The following example implements a three-class QoS policy on a 100 Mbps WAN link:

• VoIP (UDP 5060 + RTP): priority 1, guaranteed 5 Mbps
• Interactive (HTTPS, DNS, SSH): priority 3, up to 80 Mbps
• Bulk (HTTP, file transfers): priority 8, up to 50 Mbps

# --- Mangle: classify traffic ---
/ip firewall mangle

# VoIP connections
add chain=forward connection-state=new protocol=udp dst-port=5060,10000-20000 \
    action=mark-connection new-connection-mark=voip_conn passthrough=yes
add chain=forward connection-mark=voip_conn \
    action=mark-packet new-packet-mark=voip_pkt passthrough=no

# Interactive (HTTPS, DNS, SSH)
add chain=forward connection-state=new protocol=tcp dst-port=443,22 \
    action=mark-connection new-connection-mark=interactive_conn passthrough=yes
add chain=forward connection-state=new protocol=udp dst-port=53 \
    action=mark-connection new-connection-mark=interactive_conn passthrough=yes
add chain=forward connection-mark=interactive_conn \
    action=mark-packet new-packet-mark=interactive_pkt passthrough=no

# Bulk — everything else
add chain=forward connection-state=new \
    action=mark-connection new-connection-mark=bulk_conn passthrough=yes
add chain=forward connection-mark=bulk_conn \
    action=mark-packet new-packet-mark=bulk_pkt passthrough=no

# --- Queue Tree: enforce policy ---
/queue tree

# Root: total WAN cap
add name=WAN-Total parent=global max-limit=100M

# VoIP: guaranteed 5M, max 10M, priority 1
add name=VoIP parent=WAN-Total packet-mark=voip_pkt \
    limit-at=5M max-limit=10M priority=1

# Interactive: up to 80M, priority 3
add name=Interactive parent=WAN-Total packet-mark=interactive_pkt \
    max-limit=80M priority=3

# Bulk: up to 50M, priority 8 (gets leftover bandwidth)
add name=Bulk parent=WAN-Total packet-mark=bulk_pkt \
    max-limit=50M priority=8

Troubleshooting

Queue rules have no effect

• Verify FastTrack is not accelerating the affected connections.

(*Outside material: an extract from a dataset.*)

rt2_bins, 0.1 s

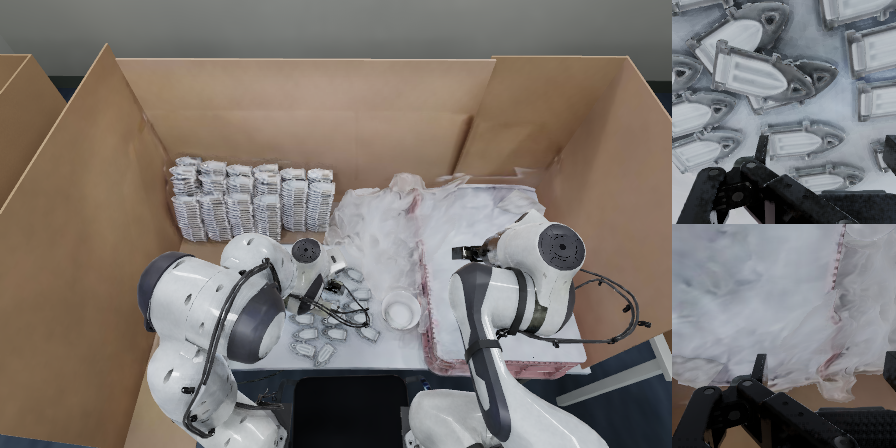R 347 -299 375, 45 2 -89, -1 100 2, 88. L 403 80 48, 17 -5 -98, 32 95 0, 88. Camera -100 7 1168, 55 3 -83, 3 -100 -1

Check /ip firewall connection for the fasttrack flag.
• Confirm the Mangle rules are matching: check counters with /ip firewall mangle print stats.
• Ensure the packet-mark name in Queue Tree exactly matches the name in Mangle.

Burst not activating

• Check that burst-threshold is set below max-limit (a common misconfiguration is setting threshold above max-limit, which means the burst condition is never met under normal load).
• Verify burst-limit > max-limit.
• Monitor the queue’s average rate with /queue tree monitor.

PCQ not limiting per IP

• Confirm pcq-classifier matches the traffic direction (dst-address for download, src-address for upload).
• Check that pcq-rate is non-zero if a per-IP cap is required.
• Verify the Queue Tree entry references the correct PCQ type name.

Wrong traffic being marked

• Add passthrough=no to final mark-packet rules to prevent packets from matching multiple mark rules.
• Process more specific rules before general catch-all rules in the Mangle chain.
• Use /ip firewall mangle print stats to confirm which rules are matching.